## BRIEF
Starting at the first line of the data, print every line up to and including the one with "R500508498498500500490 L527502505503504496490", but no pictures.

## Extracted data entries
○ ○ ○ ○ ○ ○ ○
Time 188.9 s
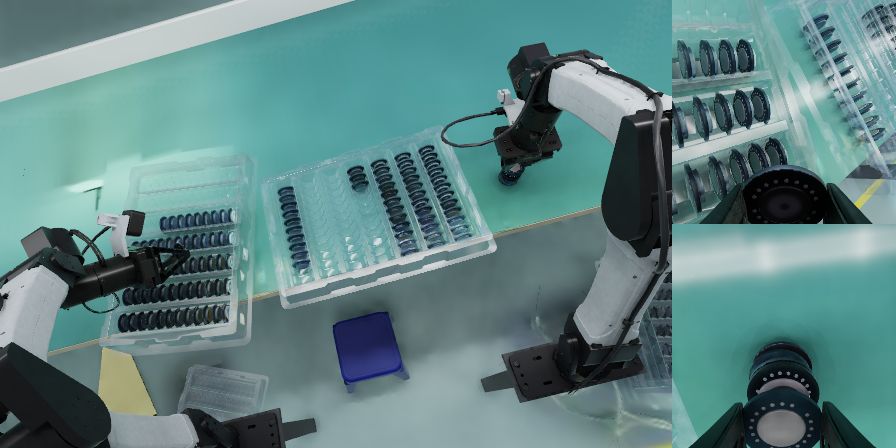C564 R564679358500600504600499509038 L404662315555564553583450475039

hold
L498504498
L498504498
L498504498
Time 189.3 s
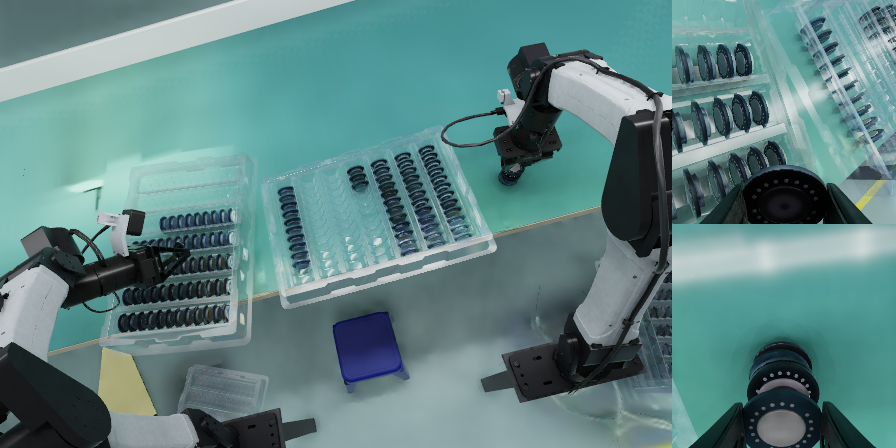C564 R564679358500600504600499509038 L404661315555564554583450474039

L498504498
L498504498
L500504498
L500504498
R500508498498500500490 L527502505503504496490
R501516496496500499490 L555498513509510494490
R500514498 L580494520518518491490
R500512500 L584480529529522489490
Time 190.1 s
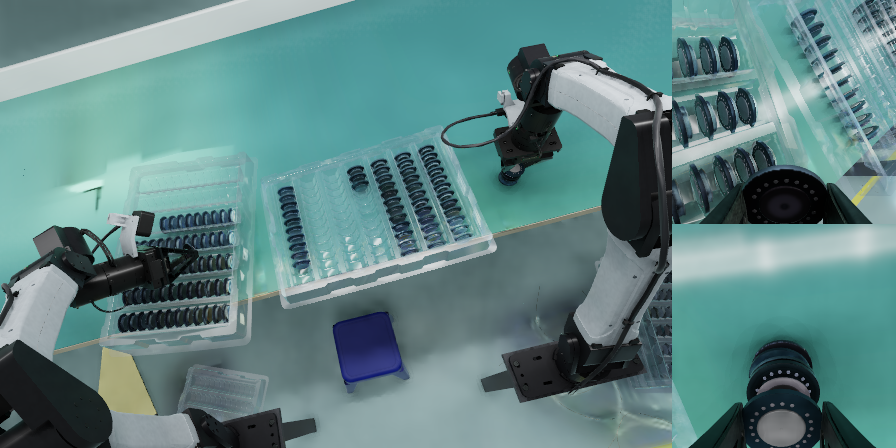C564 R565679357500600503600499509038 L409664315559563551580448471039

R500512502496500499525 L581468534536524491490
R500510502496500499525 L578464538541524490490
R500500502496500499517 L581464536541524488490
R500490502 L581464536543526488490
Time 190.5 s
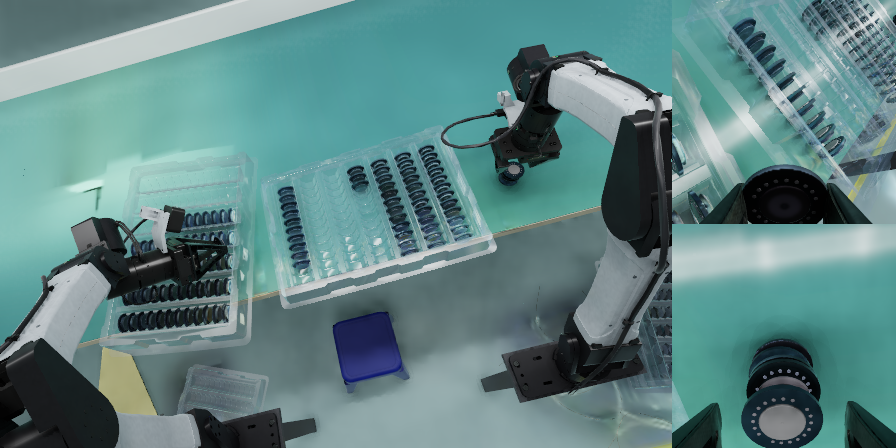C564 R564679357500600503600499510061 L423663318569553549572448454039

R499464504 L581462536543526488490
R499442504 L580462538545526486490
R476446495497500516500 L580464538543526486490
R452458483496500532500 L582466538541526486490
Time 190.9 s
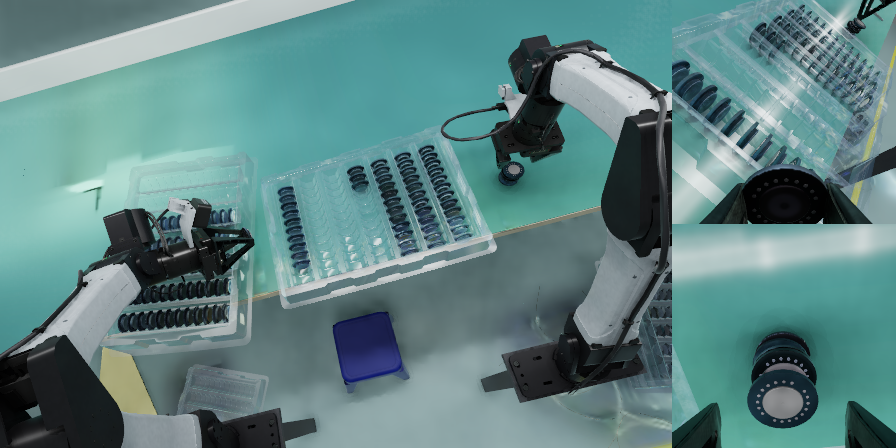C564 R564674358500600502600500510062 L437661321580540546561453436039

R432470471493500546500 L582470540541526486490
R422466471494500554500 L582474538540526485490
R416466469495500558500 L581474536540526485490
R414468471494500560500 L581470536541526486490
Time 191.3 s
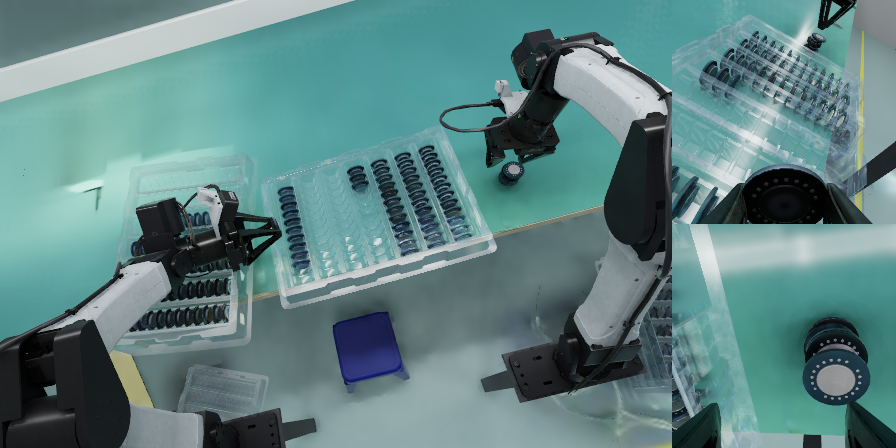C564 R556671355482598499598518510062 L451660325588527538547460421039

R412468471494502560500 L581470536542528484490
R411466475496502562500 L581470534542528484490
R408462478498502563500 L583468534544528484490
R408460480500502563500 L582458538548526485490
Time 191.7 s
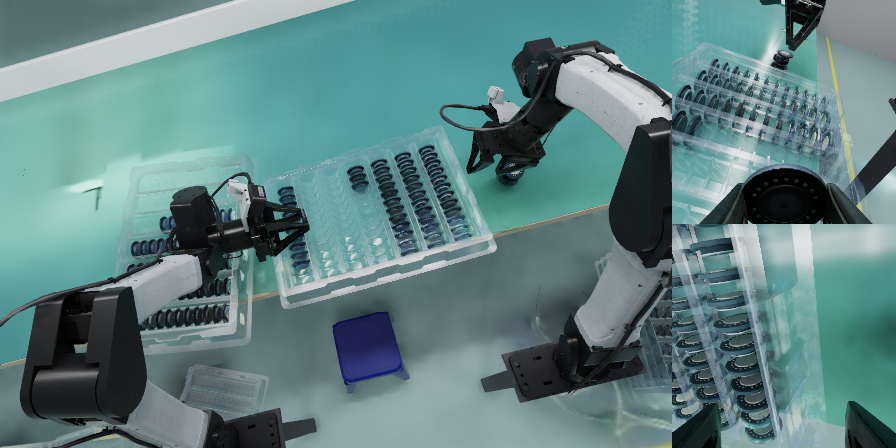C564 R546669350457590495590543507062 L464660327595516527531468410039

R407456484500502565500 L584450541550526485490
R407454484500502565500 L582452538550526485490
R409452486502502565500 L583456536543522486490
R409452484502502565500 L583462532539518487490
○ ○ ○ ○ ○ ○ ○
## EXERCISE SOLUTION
Time 188.9 s
C564 R564679358500600504600499509038 L404662315555564553583450475039

hold
L498504498
L498504498
L498504498
Time 189.3 s
C564 R564679358500600504600499509038 L404661315555564554583450474039

L498504498
L498504498
L500504498
L500504498
R500508498498500500490 L527502505503504496490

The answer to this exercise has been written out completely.